Michael Engel:           So we're kind of the glue bringing all of these elements together and bring that to the end consumer because that's the important thing. So how can we get better, more automated processes to a customer because to me it's beyond the traditional view of you have a bank and you have a Fintech, the Fintech as the innovator that shakes things up and let you think to innovate and to thrive. Now some of the technologies that are used in there, like the whole idea of the API economy, blockchain, all of that. These are just enablers, but these enablers go beyond the financial industry per se. It involves us as a consumer. It involves every solution provider or retailer or merchant that's out there because in any transaction we don't think banking. We think buying a car, getting a new house, I'm traveling to book it now. That is what we want to do and if this consumer customer journey, we need to involve a sort of financial transaction, whether that's buying flight ticket or whether it's getting the mortgage for the house.

Michael Engel:           If we bring those elements together through an API economy, that is what really consumers are expecting from us and this is where I also see as the role of the bank being that aggregator, being that glue and as Sdi service provider, we need to provide the frameworks, the components that make that process faster so banks will not start from scratch building that way. So they are looking to guys like us to say, okay, is there something in the box that is open source technology that are prebuilt components that are frameworks, that are tools that are interfaces precertified based on all the government regulations that you have from the world. Services that you can give me to gain more speed to accelerate, to be in the best meaning of the word. More Agile.

Devon Watson:           No, that's very helpful. And I think one of the things that I'm hearing kind of loud and clear, you know, talking to clients, talking to you know, our subject matter experts and thought leaders like yourself is this mind shift from thinking in terms of channel silos to now thinking in terms of more holistic consumer journey and how to enable that end to end and play a larger role in that kind of commerce supply chain if you will. Well this has been a great conversation. I always love learning from, you know, our guys that are out there with the customers on the front lines talking to customers around the world and I think that ability to take knowledge from one place transpose it on a global basis is probably one of the more powerful things that we bring to the market. So like kindle. Thank you very, very much.

Michael Engel:           Maybe one last word on that. I'm traveling around the world has two aspects to it. On the one side, you'll see all the variety and differences in the different geos and is important for us to understand that there is no one size fits all on the one side.
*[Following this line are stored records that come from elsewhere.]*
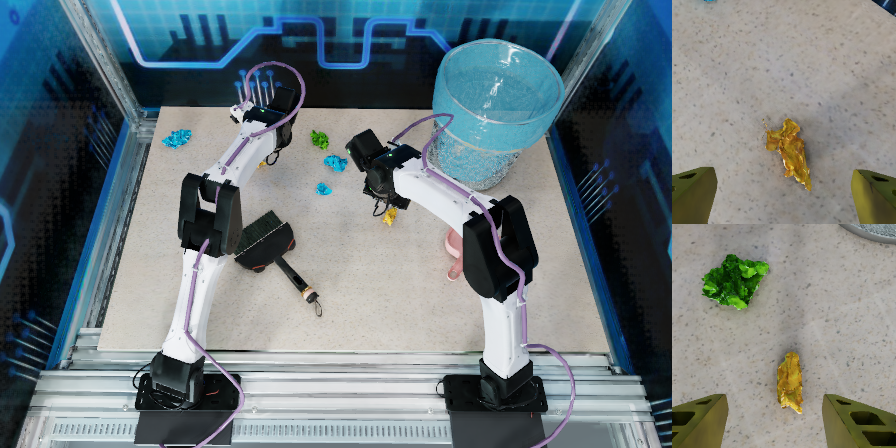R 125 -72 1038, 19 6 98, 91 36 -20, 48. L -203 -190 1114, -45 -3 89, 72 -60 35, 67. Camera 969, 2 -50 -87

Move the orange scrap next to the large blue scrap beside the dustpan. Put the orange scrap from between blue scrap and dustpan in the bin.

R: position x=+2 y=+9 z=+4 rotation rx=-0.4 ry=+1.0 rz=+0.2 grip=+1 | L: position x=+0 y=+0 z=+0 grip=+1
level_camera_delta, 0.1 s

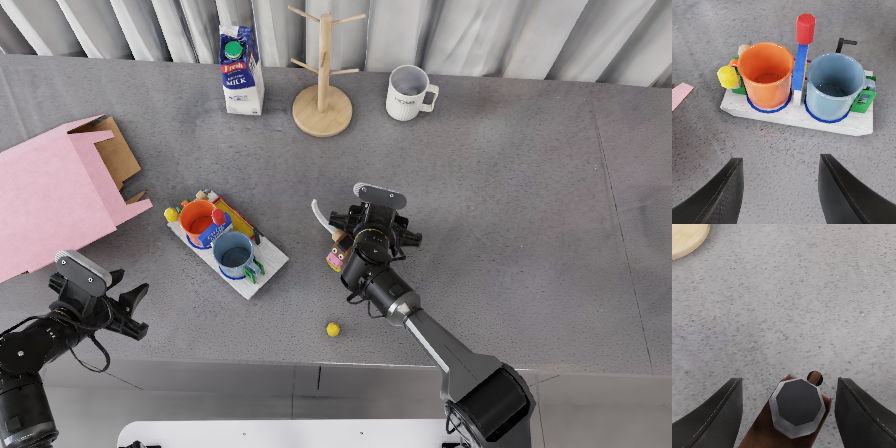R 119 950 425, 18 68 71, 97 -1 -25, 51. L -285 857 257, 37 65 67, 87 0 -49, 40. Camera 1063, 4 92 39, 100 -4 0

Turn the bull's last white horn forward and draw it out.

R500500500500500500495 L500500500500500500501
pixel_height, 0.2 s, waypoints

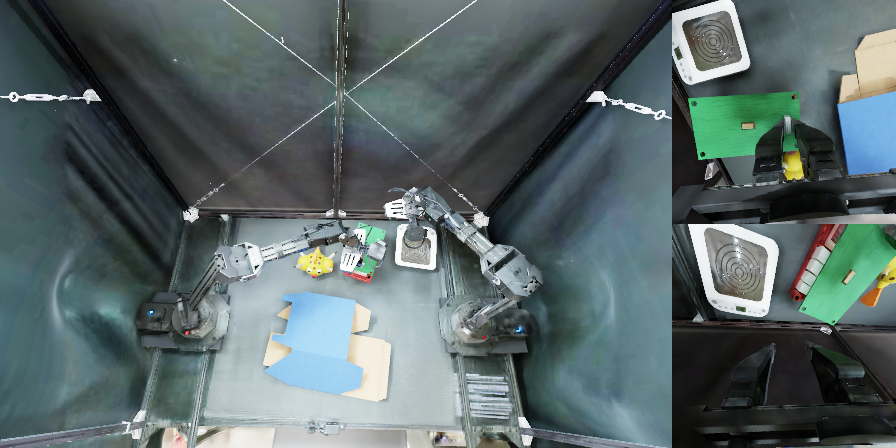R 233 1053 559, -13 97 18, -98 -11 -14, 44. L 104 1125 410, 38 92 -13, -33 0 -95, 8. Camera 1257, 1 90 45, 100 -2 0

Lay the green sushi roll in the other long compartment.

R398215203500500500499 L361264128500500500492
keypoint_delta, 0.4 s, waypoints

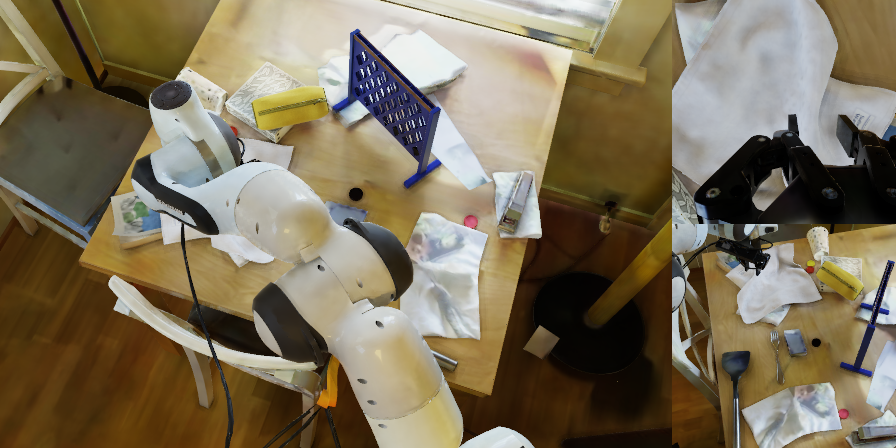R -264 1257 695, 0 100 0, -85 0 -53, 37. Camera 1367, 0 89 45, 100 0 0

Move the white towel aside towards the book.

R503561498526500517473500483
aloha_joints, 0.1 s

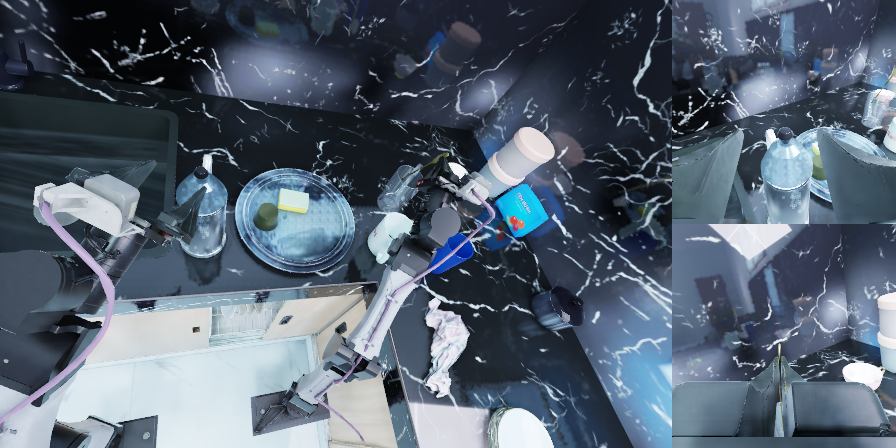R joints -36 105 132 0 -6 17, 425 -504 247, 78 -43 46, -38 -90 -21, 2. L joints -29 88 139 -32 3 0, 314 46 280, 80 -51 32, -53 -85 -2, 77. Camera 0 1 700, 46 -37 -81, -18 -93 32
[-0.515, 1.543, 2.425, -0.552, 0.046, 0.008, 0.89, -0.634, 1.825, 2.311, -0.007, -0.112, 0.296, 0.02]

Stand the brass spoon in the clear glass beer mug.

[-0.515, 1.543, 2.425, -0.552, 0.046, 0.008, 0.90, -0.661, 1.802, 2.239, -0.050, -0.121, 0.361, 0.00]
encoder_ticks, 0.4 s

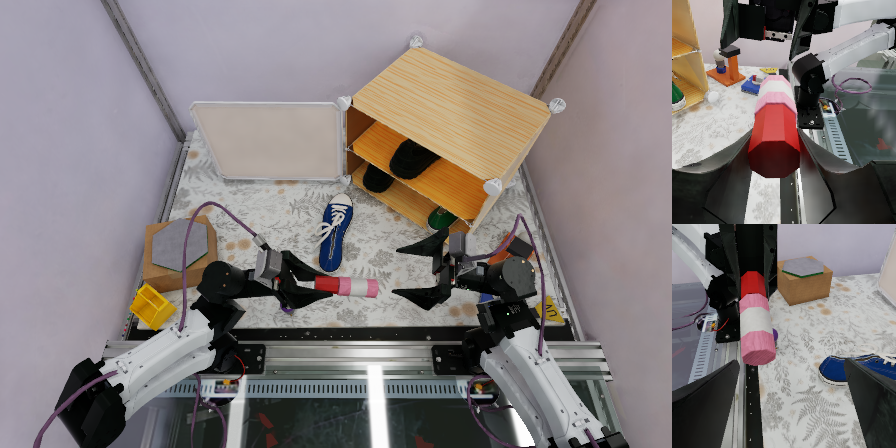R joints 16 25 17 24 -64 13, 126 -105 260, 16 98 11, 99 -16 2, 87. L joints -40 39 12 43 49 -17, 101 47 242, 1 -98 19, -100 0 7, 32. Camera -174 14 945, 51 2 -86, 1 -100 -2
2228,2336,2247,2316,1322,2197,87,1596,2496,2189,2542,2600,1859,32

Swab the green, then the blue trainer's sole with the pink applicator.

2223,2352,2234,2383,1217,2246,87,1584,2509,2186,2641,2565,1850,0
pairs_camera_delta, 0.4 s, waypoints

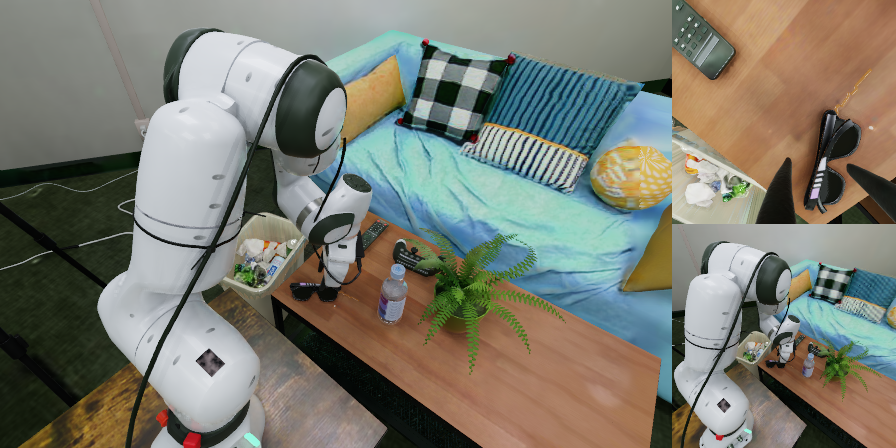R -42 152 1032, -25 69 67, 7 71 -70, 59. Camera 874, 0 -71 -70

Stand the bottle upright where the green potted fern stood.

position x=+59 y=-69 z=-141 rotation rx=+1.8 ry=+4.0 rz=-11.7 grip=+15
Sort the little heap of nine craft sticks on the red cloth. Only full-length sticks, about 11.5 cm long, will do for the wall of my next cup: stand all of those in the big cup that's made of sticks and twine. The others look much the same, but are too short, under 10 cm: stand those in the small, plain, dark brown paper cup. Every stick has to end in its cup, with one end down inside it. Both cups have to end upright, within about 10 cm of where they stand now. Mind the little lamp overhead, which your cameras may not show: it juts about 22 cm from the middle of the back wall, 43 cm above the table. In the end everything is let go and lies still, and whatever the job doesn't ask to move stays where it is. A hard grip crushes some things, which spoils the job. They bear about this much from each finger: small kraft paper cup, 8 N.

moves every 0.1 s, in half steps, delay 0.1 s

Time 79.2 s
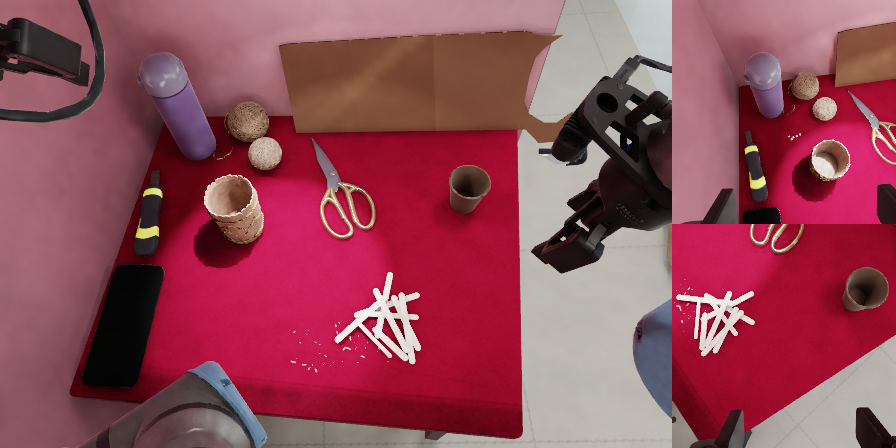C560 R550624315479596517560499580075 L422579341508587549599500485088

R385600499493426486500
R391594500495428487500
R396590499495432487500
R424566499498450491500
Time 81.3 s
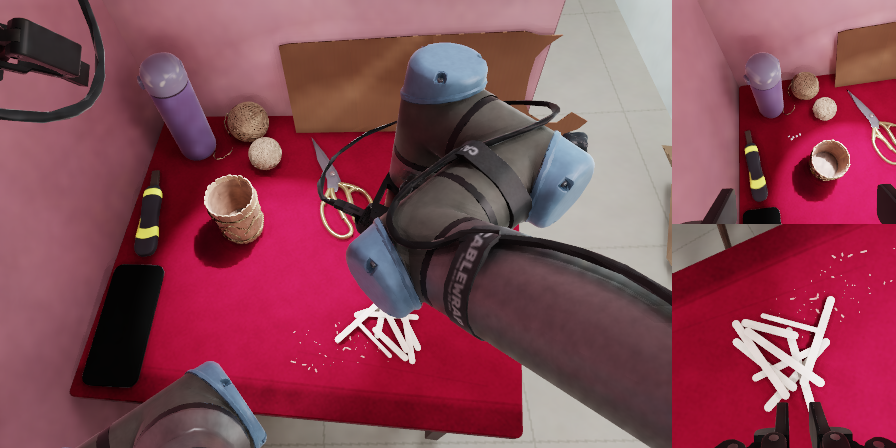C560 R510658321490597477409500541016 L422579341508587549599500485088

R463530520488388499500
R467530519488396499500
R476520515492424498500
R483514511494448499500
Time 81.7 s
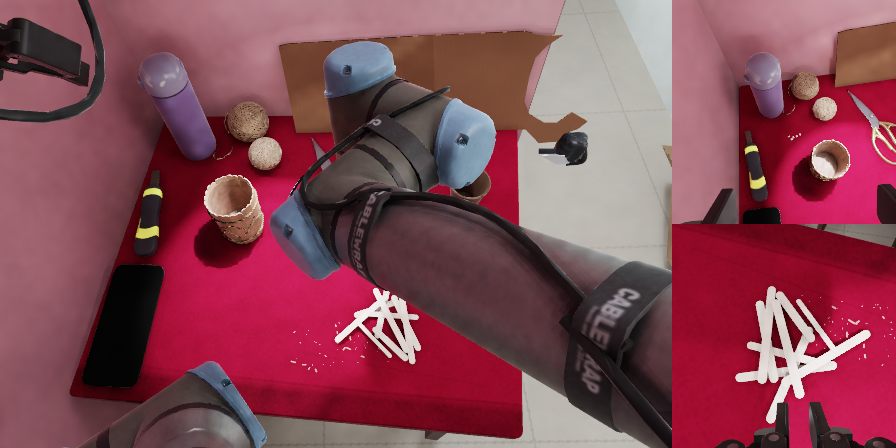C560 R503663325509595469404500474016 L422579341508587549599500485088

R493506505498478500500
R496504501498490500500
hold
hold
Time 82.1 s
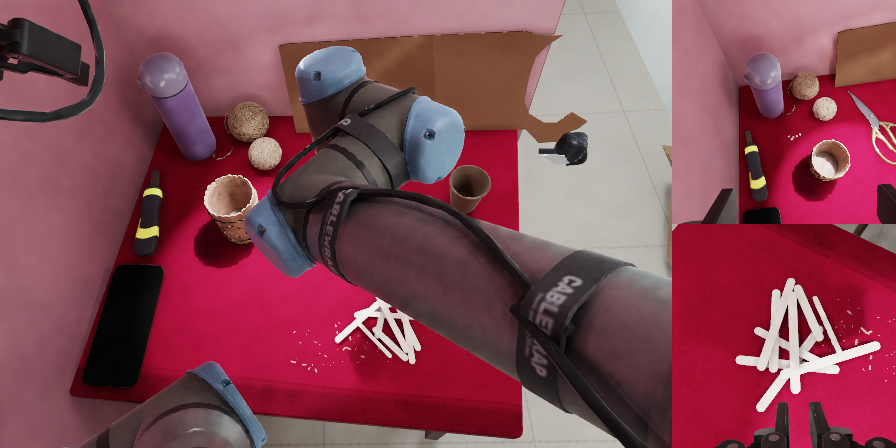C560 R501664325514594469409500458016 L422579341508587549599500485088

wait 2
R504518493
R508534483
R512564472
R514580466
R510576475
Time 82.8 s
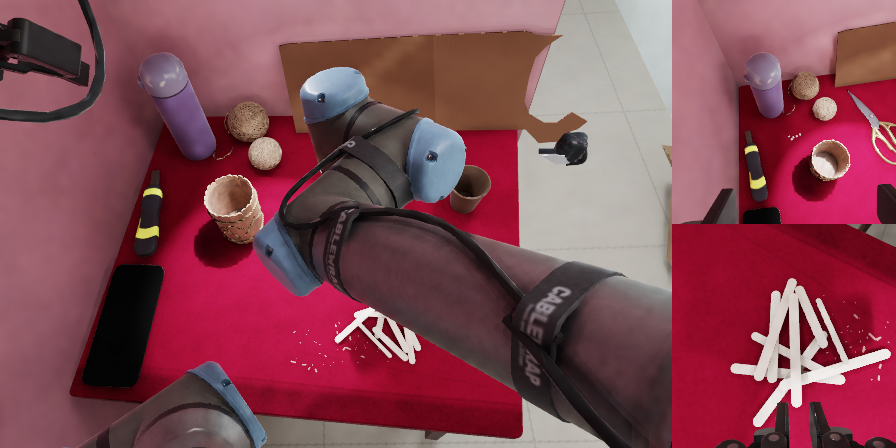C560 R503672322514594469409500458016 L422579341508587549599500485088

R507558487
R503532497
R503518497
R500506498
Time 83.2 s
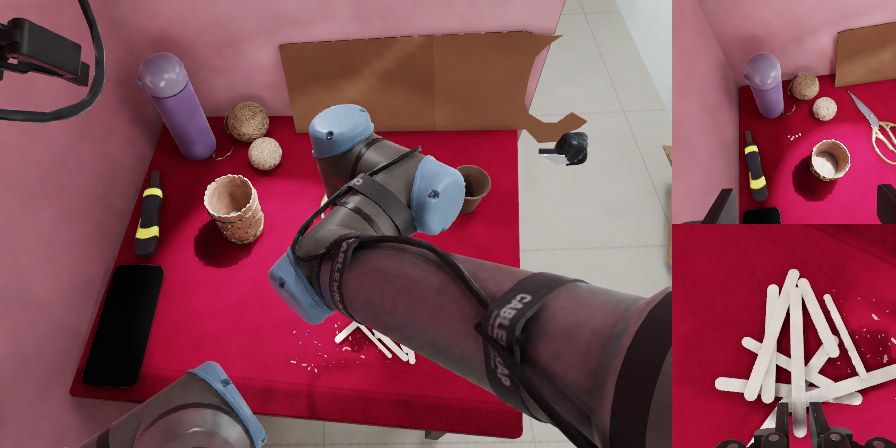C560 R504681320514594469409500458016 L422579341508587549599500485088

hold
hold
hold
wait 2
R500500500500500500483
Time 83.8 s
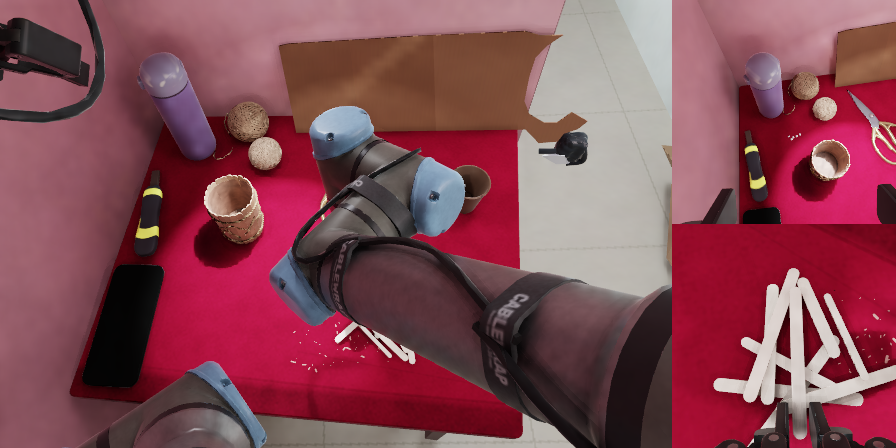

However, there are certain similarities and fundamental elements that we need to provide and to really find a balance of how much standardization infrastructure of frameworks that can be reused globally do we need to provide, which is important for r and d organization, but how can we also be very flexible to put in the regional flavors, what is really needed in a certain society, in a given economical environment. I think that is what we've learned out of history that no, there is not a one size fits all, that we drive from the US, from Europe, from wherever into the world is really understanding the local needs while bringing that together in a standardized set of components and frameworks and that is represented in the whole connected commerce idea.

Devon Watson:           Fantastic. No great stuff. Really appreciate the time. This was a fun conversation. I hope. I hope our listeners are learning from these and uh, look forward to seeing you again somewhere else around the world. Thanks.